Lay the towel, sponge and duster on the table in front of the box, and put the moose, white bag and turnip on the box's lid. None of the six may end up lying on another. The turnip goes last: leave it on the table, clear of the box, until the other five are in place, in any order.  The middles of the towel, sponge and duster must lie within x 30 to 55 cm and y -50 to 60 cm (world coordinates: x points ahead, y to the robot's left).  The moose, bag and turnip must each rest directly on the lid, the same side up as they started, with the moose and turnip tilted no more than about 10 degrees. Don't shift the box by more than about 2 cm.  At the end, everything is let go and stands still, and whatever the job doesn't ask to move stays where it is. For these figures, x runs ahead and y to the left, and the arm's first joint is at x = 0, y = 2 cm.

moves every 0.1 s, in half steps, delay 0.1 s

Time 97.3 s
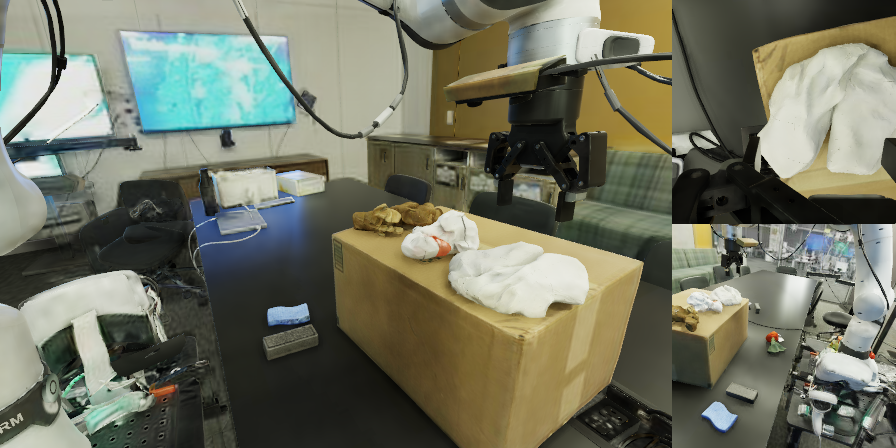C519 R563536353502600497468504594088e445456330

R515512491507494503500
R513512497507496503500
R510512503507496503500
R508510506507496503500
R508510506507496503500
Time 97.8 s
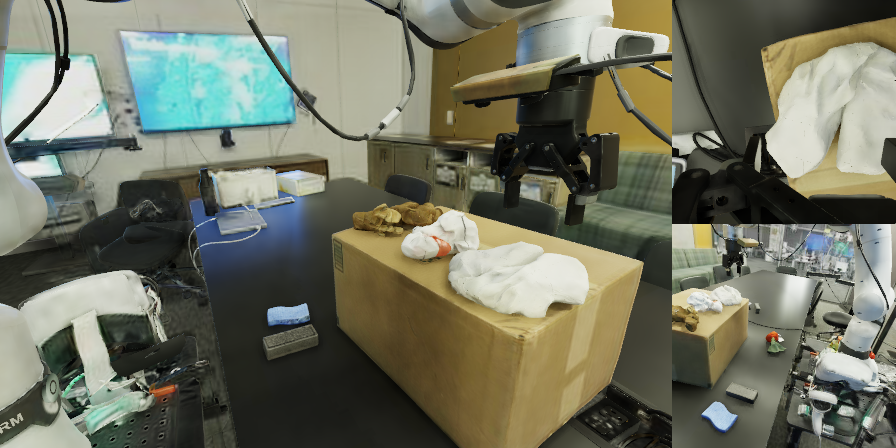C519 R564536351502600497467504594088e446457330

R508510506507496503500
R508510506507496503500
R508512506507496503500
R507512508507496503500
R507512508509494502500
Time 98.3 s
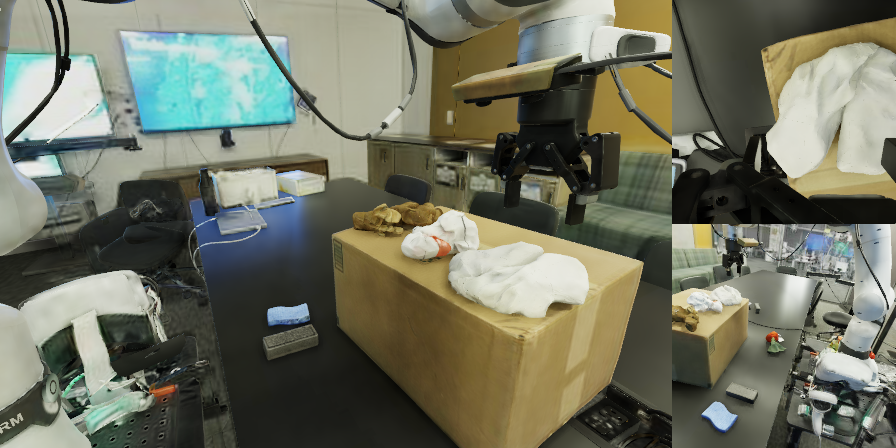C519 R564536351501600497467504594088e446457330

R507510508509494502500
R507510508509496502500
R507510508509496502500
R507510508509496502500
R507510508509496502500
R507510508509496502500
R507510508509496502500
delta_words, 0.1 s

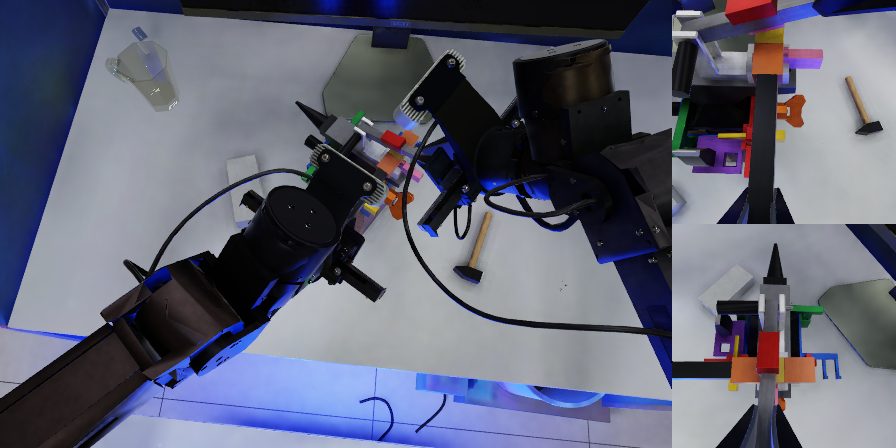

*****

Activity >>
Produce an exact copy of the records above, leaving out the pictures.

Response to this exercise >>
Lay the towel, sponge and duster on the table in front of the box, and put the moose, white bag and turnip on the box's lid. None of the six may end up lying on another. The turnip goes last: leave it on the table, clear of the box, until the other five are in place, in any order.  The middles of the towel, sponge and duster must lie within x 30 to 55 cm and y -50 to 60 cm (world coordinates: x points ahead, y to the robot's left).  The moose, bag and turnip must each rest directly on the lid, the same side up as they started, with the moose and turnip tilted no more than about 10 degrees. Don't shift the box by more than about 2 cm.  At the end, everything is let go and stands still, and whatever the job doesn't ask to move stays where it is. For these figures, x runs ahead and y to the left, and the arm's first joint is at x = 0, y = 2 cm.

moves every 0.1 s, in half steps, delay 0.1 s

Time 97.3 s
C519 R563536353502600497468504594088e445456330

R515512491507494503500
R513512497507496503500
R510512503507496503500
R508510506507496503500
R508510506507496503500
Time 97.8 s
C519 R564536351502600497467504594088e446457330

R508510506507496503500
R508510506507496503500
R508512506507496503500
R507512508507496503500
R507512508509494502500
Time 98.3 s
C519 R564536351501600497467504594088e446457330

R507510508509494502500
R507510508509496502500
R507510508509496502500
R507510508509496502500
R507510508509496502500
R507510508509496502500
R507510508509496502500
delta_words, 0.1 s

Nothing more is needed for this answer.